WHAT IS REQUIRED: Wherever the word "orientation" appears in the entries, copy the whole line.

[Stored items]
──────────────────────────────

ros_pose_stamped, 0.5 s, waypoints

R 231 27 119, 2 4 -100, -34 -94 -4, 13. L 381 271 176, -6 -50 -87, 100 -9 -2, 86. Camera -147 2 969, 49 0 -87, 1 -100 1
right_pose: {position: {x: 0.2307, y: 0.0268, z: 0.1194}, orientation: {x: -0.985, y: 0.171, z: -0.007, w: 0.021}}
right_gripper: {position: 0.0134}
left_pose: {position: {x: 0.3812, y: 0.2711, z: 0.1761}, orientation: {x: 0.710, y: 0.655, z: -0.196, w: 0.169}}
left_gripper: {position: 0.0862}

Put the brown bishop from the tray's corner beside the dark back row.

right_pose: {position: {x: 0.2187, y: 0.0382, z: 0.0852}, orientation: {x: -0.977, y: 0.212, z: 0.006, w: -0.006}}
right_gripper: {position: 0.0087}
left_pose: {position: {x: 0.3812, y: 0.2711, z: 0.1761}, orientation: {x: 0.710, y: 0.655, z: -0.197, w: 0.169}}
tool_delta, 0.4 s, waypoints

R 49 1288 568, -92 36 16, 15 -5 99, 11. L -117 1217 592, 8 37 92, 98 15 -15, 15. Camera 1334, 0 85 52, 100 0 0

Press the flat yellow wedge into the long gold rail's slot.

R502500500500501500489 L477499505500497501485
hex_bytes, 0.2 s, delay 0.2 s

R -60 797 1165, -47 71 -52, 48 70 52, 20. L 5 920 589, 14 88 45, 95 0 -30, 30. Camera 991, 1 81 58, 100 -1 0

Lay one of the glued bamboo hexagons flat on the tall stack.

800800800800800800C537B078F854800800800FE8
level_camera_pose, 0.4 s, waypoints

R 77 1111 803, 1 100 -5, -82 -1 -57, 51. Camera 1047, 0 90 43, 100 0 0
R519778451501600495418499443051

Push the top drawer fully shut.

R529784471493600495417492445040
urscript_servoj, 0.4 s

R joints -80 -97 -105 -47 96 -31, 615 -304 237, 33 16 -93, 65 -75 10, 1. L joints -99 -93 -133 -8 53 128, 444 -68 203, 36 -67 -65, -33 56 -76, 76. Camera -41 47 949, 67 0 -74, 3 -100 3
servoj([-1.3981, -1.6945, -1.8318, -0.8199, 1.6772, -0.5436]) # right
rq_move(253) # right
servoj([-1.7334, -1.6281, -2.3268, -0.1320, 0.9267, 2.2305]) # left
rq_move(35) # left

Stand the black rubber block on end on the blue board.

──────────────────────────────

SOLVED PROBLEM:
right_pose: {position: {x: 0.2307, y: 0.0268, z: 0.1194}, orientation: {x: -0.985, y: 0.171, z: -0.007, w: 0.021}}
left_pose: {position: {x: 0.3812, y: 0.2711, z: 0.1761}, orientation: {x: 0.710, y: 0.655, z: -0.196, w: 0.169}}
right_pose: {position: {x: 0.2187, y: 0.0382, z: 0.0852}, orientation: {x: -0.977, y: 0.212, z: 0.006, w: -0.006}}
left_pose: {position: {x: 0.3812, y: 0.2711, z: 0.1761}, orientation: {x: 0.710, y: 0.655, z: -0.197, w: 0.169}}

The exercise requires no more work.